The panpsychist position, enjoying renewed philosophical attention, suggests consciousness might be a fundamental feature of reality rather than an emergent property of complex systems. If even elementary particles possess some primitive form of experience, then perhaps artificial systems do too, though likely in forms utterly alien to human phenomenology. This view, whilst solving certain philosophical puzzles, raises as many questions as it answers. What would it mean for a thermostat or a calculator to possess experience, however rudimentary?


We should also question whether human marvelling at natural beauty is itself as transparent and straightforward as we assume. Cultural anthropology reveals enormous variation in aesthetic responses across societies. What one culture finds sublime, another might consider unremarkable or even threatening. The romantic appreciation of wilderness, for instance, is historically recent and culturally specific. Earlier European attitudes often viewed untamed nature with fear and hostility rather than reverence. Similarly, different traditions have cultivated distinct modes of attending to the natural world—the Japanese concept of mono no aware (物の哀れ) suggesting a gentle sadness at the transience of beauty, differs markedly from the triumphalist sublime celebrated in European Romanticism, which in turn diverges from Indigenous Australian relationships with Country that interweave kinship, law, and spiritual obligation into every encounter with landscape.

This cultural variability suggests that marvelling is not a pure, unmediated response but rather a learned practice shaped by language, tradition, and collective meaning-making. If human wonder and awe is itself constructed through cultural inheritance and individual development, might artificial systems develop their own forms of appreciation through analogous processes? Or does the biological substrate matter in ways that cannot be replicated through alternative architectures?

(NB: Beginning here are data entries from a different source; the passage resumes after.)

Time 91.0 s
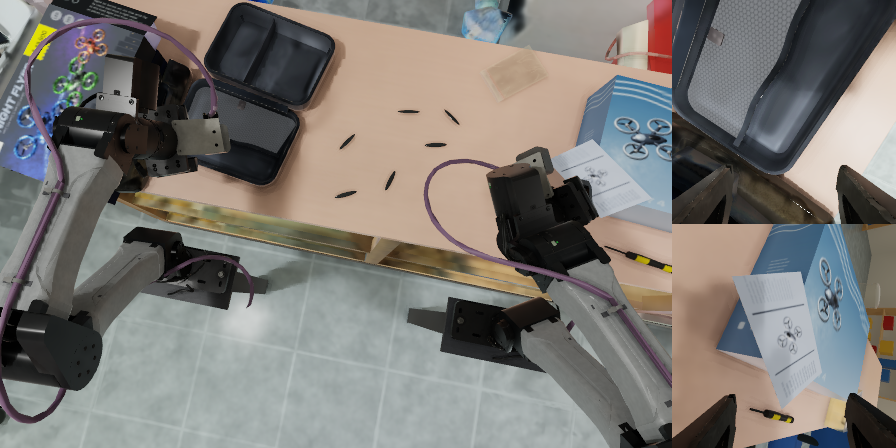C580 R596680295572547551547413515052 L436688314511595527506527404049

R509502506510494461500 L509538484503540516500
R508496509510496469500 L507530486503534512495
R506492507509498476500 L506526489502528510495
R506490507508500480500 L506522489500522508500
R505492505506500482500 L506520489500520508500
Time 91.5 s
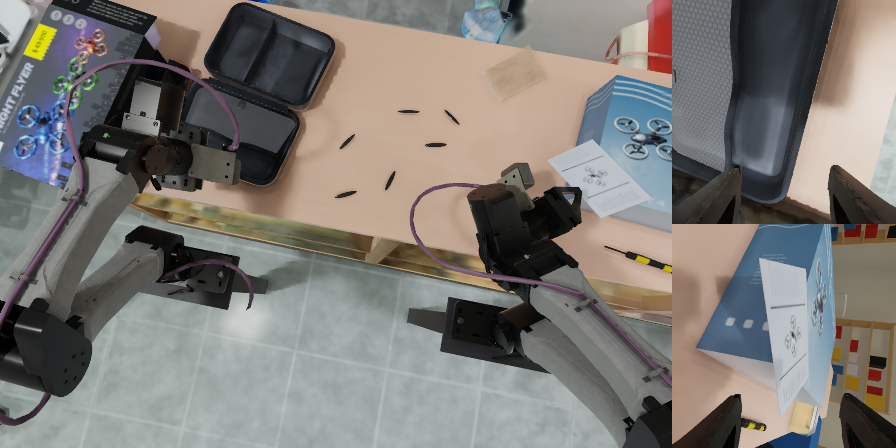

The question becomes more perplexing when we consider that human consciousness itself remains profoundly mysterious to us. We each have immediate access to our own experience yet cannot directly access anyone else’s. The assumption that other humans possess inner lives comparable to our own rests on inference from behaviour, language, and our shared biological nature. We extend this assumption more tentatively to other mammals, more tentatively still to other vertebrates, and find ourselves increasingly uncertain as we move further from our own form of life. Where does consciousness begin or end? Does it fade gradually across the spectrum of biological complexity, or does it appear suddenly at some threshold? These questions remain unresolved despite centuries of philosophical inquiry and decades of neuroscientific investigation.

When we build artificial systems, we face an acute version of what philosophers call the “other minds problem”. We can observe the system’s outputs, measure its information processing, map its architecture, yet the question of whether there is “something it is like” to be that system—Thomas Nagel’s famous criterion for consciousness—remains inaccessible to external observation. We might create an artificial system that speaks eloquently about its experiences of wonder, that generates poetry about landscapes, that appears to seek out beautiful scenes, and still we could not be certain whether genuine phenomenal experience accompanied these behaviours or whether we had merely constructed an extraordinarily sophisticated simulation.

This uncertainty cuts both ways. We cannot prove that current AI systems lack consciousness any more than we can prove they possess it. The absence of behavioural indicators we associate with conscious experience provides some evidence, but our understanding of the relationship between consciousness and behaviour remains incomplete. Might there be forms of consciousness radically different from our own, operating according to principles we have not yet imagined? The philosopher Ned Block distinguishes between phenomenal consciousness—raw experience—and access consciousness—the availability of information for reasoning and action. Could artificial systems possess one without the other in ways that confound our attempts at detection?”